Why does adding another network help in double DQN?

Question

What is the idea behind double DQN?

The target in double DQN is computed as follows

$$ Y_{t}^{\text {DoubleQ }} \equiv R_{t+1}+\gamma Q\left(S_{t+1}, \underset{a}{\operatorname{argmax}} Q\left(S_{t+1}, a ; \boldsymbol{\theta}_{t}\right) ; \boldsymbol{\theta}_{t}^{\prime}\right), $$ where

• $\boldsymbol{\theta}_{t}^{\prime}$ are the weights of the target network
• $\boldsymbol{\theta}_{t}$ are the weights of the online value network
• $\gamma$ is the discount factor

On the other hand, the target in DQN is computed as

$$Y_{t}^{\mathrm{DQN}} \equiv R_{t+1}+\gamma \max _{a} Q\left(S_{t+1}, a ; \boldsymbol{\theta}_{t}^{-}\right),$$ where $\boldsymbol{\theta}_{t}^{-}$ are the weights of the target network.

The target network for evaluating the action is updated using weights of the online network and the value fed to the target value is basically the old q value of the action.

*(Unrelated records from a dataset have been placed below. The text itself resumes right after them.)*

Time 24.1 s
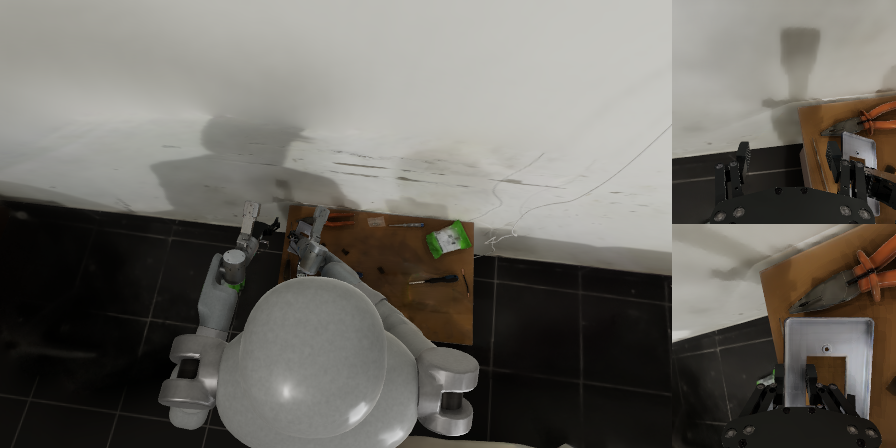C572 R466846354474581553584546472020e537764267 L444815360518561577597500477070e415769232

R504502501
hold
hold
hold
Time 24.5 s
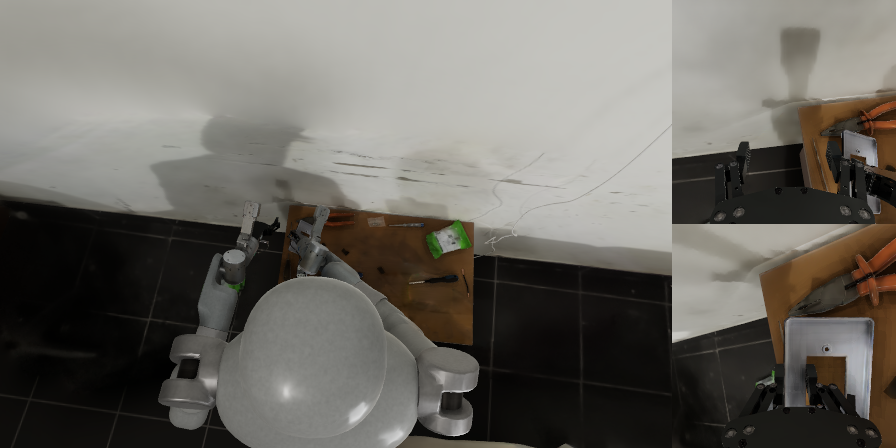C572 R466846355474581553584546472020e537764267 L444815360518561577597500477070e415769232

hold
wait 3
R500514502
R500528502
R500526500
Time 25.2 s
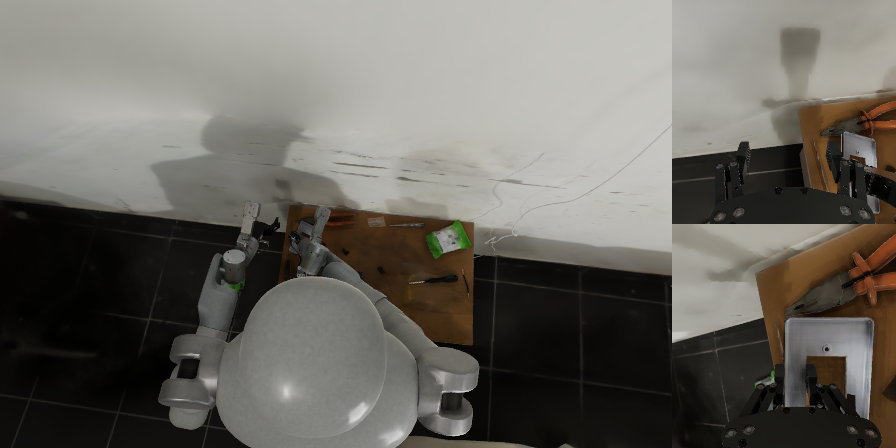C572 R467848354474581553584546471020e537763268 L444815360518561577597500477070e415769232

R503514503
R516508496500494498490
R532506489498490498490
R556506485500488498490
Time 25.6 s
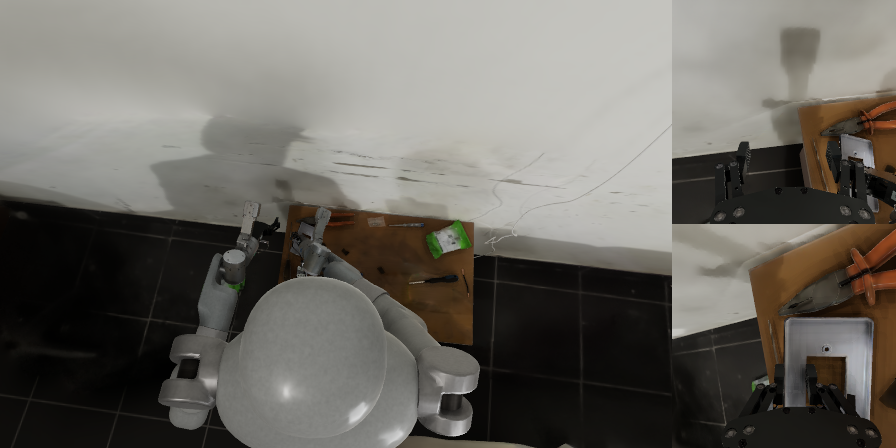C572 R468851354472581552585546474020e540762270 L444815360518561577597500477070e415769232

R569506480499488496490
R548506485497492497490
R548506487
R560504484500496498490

Any ideas on how or why adding another network based on weights from the first network helps? Any example?

Answer 1

As the authors of this paper state it:

In $Q$-learning, the agent updates the value of executing an action in the current state, using the values of executing actions in a successive state. This procedure often results in an instability because the values change simultaneously on both sides of the update equation. A target network is a copy of the estimated value function that is held fixed to serve as a stable target for some number of steps.

If I remember it correctly, the main concern is that the network could end up in a positive feedback loop, making sufficient exploration of various action and state combinations less likely to occur, which could be detrimental to the learning task.